Ленин обвинил ПК в местничестве, стремлении распылить и без того скудные материальные и литературные ресурсы и, ссылаясь на опыт западной социал-демократии, настаивал на издании общего органа центральной и столичной организаций. Он предложил начать издание «популярного органа» для широких масс с привлечением Троцкого и создать совместно с ПК «комиссию прессы», которая занималась бы в целом вопросами большевистской печати. Ленину резко возражали Томский, Калинин, Володарский, недовольные перспективой иметь лишь пару столбцов в издании ЦК. Молотов доказывал:
— При таком взбудораженном состоянии масс целые десятки газет будут иметь свое распространение. Пусть «Солдатская правда» будет популярным центральным органом. В Питере результатом работы дореволюционной «Правды» есть десятки тысяч читателей, тянущихся к большевикам. До руководящего органа партии они не доросли, а популярный орган их уже не удовлетворит. Наш ЦО и должен будет обслуживать главным образом этот промежуточный этаж петербургского населения[1405].
Ленина прокатили 16 голосами против 12 при двух воздержавшихся. ПК направил свою резолюцию о создании городской газеты для обсуждения в районные комитеты. Ленин — свою. Перетягивание каната шло около месяца, и только в июле этот конфликт между ЦК и ПК разрешился сам по себе, когда власти закрыли основные большевистские издания. По иронии судьбы предложенную Лениным «комиссию прессы», которая трансформировалась в Бюро печати при ЦК РСДРП(б), он поручил возглавить Молотову.
Бюро печати просуществовало не больше месяца. Первый номер бюллетеня с дайджестом новейших статей партийных лидеров был разослан 15 июня и до начала июля продолжал выходить с 3-4-дневным интервалом. На места направлялись кадры для укрепления местных газет. Ряд изданий — «Окопная правда», «Бакинский рабочий» — получили денежные вливания. Была налажена доставка в Петроград периферийной партийной прессы. К середине года большевики издавали по всей стране более 40 газет и журналов с общим недельным тиражом более 1,4 млн экземпляров (что было сопоставимо с дневным тиражом, скажем, «Русского слова»).
У большевиков были не только достижения. Весьма унизительной для Ленина оказалась необходимость дать показания Чрезвычайной следственной комиссии по делу Романа Вацловича Малиновского, лидера фракции большевиков в Четвертой думе, который оказался агентом полиции. «26 мая 1917 года командированный в Чрезвычайную следственную комиссию Н. А. Колоколов, с соблюдением 443 ст. Уст. Угол. Суд., допрашивал нижепоименованного, и он показал: Владимир Ильич Ульянов, 47 лет, проживаю — редакция газеты «Правда», Мойка, 32»[1406]. «Неспособность разоблачить провокатора — не преступление, однако и не доблесть. Никаких внятных объяснений Ленину и Зиновьеву, которого тоже допрашивали, представить не удалось: они ссылались на решения партийного суда — ими же и проведенного, да еще, как назло, вместе с Ганецким — чья фамилия через месяц будет фигурировать в «шпионском скандале»[1407].

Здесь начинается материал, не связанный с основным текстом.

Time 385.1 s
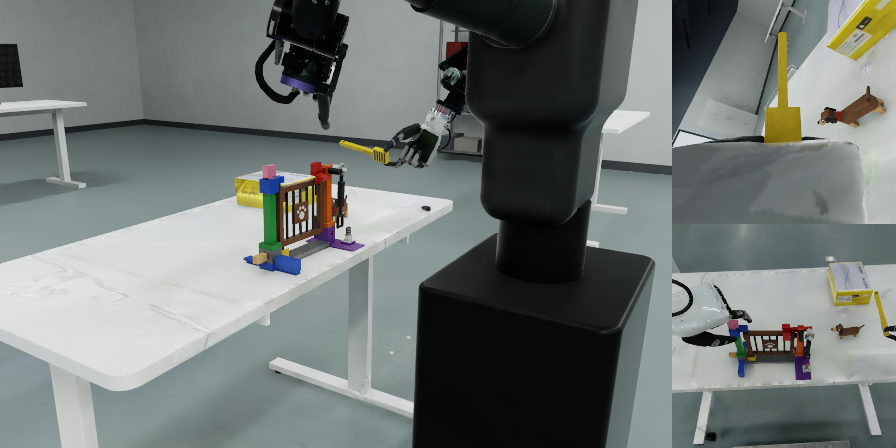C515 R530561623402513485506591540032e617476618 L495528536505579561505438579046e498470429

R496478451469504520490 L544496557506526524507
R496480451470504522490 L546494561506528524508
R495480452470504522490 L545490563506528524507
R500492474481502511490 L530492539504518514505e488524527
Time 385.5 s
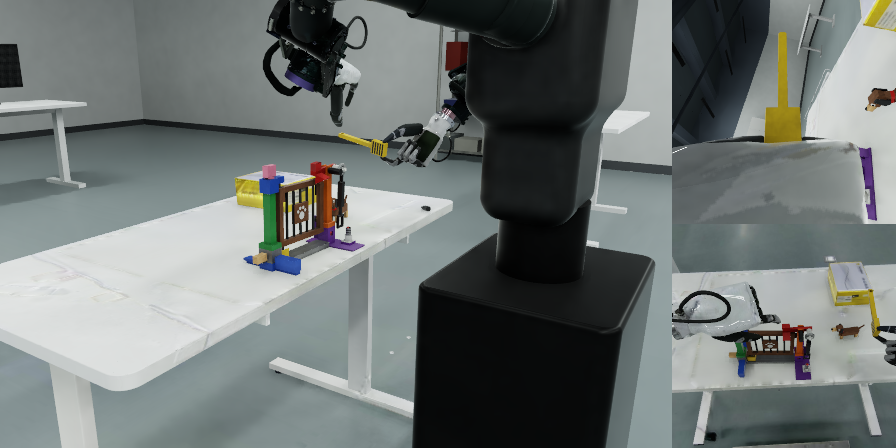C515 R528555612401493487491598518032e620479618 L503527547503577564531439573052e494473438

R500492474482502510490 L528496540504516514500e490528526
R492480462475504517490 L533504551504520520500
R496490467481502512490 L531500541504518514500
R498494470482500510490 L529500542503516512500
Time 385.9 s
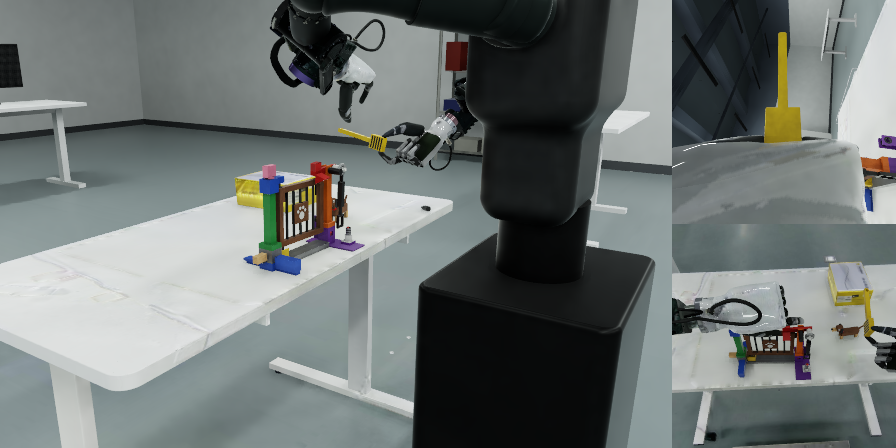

«Лето сухое и жаркое, с сильными грозами; в полночь отключают электричество — приходится искать свечи, — вспоминала писательница Нина Берберова. — В газетах слышны истерические нотки, тем более — в людях. Кругом удушье. Глухой гнев, тревожный, гнетущий, висит над городом. Недостает лишь повода, чтобы он разразился»[1408]. Эйфория первых дней революции прошла. Все с тревогой вглядываются в будущее, политики оценивают силы. В центр политической жизни встала проблема армии — с кем она?
Главноуговаривающий и выдохшееся наступление
Из мемуаров Керенского следует, что на его назначении на пост военного министра чуть ли не настояли военные, которые не видели подходящего кандидата в своей среде. «Я был вынужден принять портфель военного министра, а вместе с ним и запутанное наследство, оставленное Поливановым и Гучковым… Ставка Верховного главнокомандующего во главе с генералом Алексеевым вместе со всем армейским командованием требовала назначить военным министром штатского… На вопрос князя Львова, кого из штатских лиц Верховное командование могло бы рекомендовать на пост военного министра, генерал Алексеев ответил: «Первый кандидат, по мнению командующих, — Керенский»[1409]. Версия сомнительная, тем более что, когда она была выдвинута, Алексеев уже не мог ее опровергнуть или подтвердить.
Назначение Керенского военным министром вызвало множество вопросов и большое недоумение. У Гучкова была хотя бы репутация «военной косточки», он хоть порох нюхал. Но Керенский?! Степун утверждал, что «Керенский как изначально был, так до конца остался глубоко чуждым армии человеком… На нее он всегда смотрел глазами тех гимназистов, которых он как свободолюбивых интеллигентов противопоставляет кадетам, этим «обскурантам затворничества», а также и глазами тех присяжных поверенных, которые встречались с солдатами и офицерами главным образом на политических процессах»[1410].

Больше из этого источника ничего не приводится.